The fact that the earliest central memory cells are distinguished by their chemokine receptors suggests that the receptor expression itself may be important for the organization of responses and the further differentiation of these T cells within the lymphoid organs. CXCL9, like other CXCR3 ligands, is induced by IFN-γ and is expressed by macrophages and dendritic cells in human tonsils (12). CCL22 is induced by IL-4 (and inhibited by IFN-γ) and is expressed by dendritic cells in T cell regions of mouse lymph nodes (26). Here, we have shown that CXCL9 and CCL22 are expressed by separated although often adjacent clusters of cells within the T cell zones of the tonsil. Early CXCL9/CXCR3-mediated recruitment of Th1 cells or CCL22/CCR4-mediated recruitment of Th2 cells to sites of production of IFN-γ or IL-4, respectively, would be expected to help in establishing polarized microenvironments that could be used to enhance the formation of the appropriate effector (and memory) cells. Many immune responses are mixed type 1 and type 2, a finding that would seem problematic, given the mutual negative crossregulation of Th1 and Th2 cell differentiation. The use of chemokines that are selectively induced by the major regulatory cytokines to create segregated type 1 and type 2 microdomains for the aggregation, activation, and differentiation of CD4+ T cells represents one possible solution.
Supplementary Material
Acknowledgments
We thank Joanne Yu for conjugating antibodies, Calman Prussin and Barbara Foster for advice on intracellular staining, Barbara Knollmann-Ritschel for help in obtaining tonsil tissue, Carol Henry for cell sorting, Booki Min and William E. Paul for allowing us to refer to their unpublished results, and Nancy M. Hardy and Robert A. Seder for critical reading of the manuscript. The work was supported by intramural funds from the National Institute of Allergy and Infectious Diseases.

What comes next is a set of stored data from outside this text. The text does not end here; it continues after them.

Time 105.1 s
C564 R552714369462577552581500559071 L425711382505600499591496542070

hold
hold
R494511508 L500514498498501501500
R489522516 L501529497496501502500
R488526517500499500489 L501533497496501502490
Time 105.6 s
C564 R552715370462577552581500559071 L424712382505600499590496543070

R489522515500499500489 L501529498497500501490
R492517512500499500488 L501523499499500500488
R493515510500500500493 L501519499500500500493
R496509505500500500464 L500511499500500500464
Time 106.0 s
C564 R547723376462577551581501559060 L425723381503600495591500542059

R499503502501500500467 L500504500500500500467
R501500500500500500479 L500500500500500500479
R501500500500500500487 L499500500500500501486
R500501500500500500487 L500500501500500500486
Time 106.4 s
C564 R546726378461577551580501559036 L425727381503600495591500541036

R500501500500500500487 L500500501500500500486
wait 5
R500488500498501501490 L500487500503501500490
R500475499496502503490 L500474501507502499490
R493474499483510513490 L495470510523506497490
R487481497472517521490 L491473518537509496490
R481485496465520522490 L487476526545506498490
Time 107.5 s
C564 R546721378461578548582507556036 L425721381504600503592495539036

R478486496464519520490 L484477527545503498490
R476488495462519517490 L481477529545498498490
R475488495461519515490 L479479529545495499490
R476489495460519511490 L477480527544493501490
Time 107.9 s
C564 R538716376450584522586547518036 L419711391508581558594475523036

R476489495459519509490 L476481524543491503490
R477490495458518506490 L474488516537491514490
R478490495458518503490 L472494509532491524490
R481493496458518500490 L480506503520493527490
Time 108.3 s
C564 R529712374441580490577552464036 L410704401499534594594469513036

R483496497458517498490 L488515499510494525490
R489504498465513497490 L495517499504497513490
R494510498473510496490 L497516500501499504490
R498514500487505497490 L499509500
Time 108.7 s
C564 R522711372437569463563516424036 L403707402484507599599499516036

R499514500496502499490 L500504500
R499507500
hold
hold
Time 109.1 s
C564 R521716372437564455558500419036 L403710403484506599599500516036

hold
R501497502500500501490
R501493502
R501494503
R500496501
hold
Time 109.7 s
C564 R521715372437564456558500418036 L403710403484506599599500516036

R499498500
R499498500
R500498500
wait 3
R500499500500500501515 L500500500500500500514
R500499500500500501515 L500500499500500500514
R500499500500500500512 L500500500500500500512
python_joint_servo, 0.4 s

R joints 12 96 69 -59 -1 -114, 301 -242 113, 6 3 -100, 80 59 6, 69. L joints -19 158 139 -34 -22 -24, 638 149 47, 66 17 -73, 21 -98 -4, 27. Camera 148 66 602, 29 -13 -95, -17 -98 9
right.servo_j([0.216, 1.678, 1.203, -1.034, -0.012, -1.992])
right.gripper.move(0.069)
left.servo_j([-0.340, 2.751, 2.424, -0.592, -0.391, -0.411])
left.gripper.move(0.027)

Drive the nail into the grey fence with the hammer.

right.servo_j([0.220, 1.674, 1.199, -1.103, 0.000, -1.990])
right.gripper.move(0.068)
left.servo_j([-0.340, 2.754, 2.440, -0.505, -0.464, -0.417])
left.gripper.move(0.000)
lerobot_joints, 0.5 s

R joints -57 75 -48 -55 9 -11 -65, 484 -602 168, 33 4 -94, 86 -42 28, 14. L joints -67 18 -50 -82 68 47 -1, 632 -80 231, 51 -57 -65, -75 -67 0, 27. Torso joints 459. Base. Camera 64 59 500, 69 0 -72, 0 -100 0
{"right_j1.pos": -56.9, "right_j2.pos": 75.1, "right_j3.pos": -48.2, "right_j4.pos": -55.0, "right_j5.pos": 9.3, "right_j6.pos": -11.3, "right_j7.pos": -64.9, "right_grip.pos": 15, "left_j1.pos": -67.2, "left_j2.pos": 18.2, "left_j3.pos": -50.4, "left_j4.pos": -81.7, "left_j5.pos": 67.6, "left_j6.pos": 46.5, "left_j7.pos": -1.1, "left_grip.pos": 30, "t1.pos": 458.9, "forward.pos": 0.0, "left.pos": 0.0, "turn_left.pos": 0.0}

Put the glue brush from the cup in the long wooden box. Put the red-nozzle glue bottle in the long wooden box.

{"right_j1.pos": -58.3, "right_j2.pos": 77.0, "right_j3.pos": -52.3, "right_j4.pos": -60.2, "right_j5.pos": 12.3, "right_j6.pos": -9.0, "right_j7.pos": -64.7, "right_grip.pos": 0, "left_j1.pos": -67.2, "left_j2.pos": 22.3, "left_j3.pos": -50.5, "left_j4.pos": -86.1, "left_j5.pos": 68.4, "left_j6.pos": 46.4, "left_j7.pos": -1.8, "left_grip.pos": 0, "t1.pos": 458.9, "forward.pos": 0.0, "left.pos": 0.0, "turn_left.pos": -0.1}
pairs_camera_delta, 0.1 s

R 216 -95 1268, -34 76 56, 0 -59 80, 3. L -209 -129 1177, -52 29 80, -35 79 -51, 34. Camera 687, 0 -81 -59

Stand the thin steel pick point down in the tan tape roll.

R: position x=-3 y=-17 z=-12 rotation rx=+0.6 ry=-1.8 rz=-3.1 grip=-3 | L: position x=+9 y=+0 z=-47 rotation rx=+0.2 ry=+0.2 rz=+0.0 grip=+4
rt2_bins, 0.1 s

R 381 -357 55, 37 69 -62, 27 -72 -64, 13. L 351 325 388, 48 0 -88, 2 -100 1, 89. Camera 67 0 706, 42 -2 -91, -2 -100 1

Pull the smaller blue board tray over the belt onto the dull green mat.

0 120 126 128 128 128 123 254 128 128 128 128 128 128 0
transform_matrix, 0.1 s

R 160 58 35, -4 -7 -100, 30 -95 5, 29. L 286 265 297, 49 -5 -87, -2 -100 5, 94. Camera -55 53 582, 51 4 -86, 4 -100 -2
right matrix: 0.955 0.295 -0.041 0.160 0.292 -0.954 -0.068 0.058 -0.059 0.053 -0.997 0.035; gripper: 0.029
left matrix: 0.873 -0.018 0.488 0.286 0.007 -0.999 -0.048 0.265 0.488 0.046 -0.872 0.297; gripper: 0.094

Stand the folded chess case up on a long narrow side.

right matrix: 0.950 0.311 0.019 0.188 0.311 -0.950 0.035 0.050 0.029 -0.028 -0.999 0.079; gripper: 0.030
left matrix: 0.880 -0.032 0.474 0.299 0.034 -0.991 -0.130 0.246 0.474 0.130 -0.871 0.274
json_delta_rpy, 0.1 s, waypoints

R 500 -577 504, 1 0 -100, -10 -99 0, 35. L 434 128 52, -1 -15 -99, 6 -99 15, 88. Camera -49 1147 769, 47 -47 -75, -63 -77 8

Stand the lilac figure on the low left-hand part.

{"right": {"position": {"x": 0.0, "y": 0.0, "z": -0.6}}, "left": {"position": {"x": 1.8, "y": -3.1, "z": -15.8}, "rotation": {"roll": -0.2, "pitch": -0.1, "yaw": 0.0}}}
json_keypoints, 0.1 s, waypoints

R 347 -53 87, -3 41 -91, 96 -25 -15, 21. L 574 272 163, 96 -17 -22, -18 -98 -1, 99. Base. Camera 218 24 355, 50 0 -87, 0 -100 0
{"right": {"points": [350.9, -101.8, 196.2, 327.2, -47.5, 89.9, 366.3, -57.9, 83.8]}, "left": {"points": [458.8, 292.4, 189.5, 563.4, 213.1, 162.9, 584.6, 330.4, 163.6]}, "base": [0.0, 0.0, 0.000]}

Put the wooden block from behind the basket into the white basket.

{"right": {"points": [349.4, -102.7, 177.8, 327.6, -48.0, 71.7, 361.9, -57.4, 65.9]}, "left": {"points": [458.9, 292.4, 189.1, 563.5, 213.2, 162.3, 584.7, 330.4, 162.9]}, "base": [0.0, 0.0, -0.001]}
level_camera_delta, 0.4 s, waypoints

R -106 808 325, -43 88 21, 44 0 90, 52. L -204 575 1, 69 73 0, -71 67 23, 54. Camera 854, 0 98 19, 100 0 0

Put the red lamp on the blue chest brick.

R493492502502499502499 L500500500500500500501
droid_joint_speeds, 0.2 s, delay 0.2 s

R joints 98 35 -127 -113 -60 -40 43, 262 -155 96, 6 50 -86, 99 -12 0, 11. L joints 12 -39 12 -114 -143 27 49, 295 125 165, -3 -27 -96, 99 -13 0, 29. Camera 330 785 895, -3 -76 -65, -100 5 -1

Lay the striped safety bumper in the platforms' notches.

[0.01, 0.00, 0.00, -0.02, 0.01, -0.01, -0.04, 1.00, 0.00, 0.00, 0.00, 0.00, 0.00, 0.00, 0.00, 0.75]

Author contributions: K.S., R.L.R., D.C.D., M.R., and J.M.F. designed research; K.S., R.L.R., B.J.H., S.C.D.R., S.P.P., H.H.Z., J.F.F., J.S.R., J.L., and J.J.M. performed research; K.S., R.L.R., D.C.D., M.R., and J.M.F. analyzed data; and J.M.F. wrote the paper.
This paper was submitted directly (Track II) to the PNAS office.
Abbreviations: APC, allophycocyanin; NR+, naïve receptor+ T cells expressing CCR4 or CXCR3 but having an otherwise naïve surface phenotype; PBMCs, peripheral blood mononuclear cells; PE, phycoerythrin; PMA, phorbol myristate acetate; TCM, central memory T cell; TEM, effector memory T cell; TCR, T cell receptor; TREC, TCR rearrangement excision circle.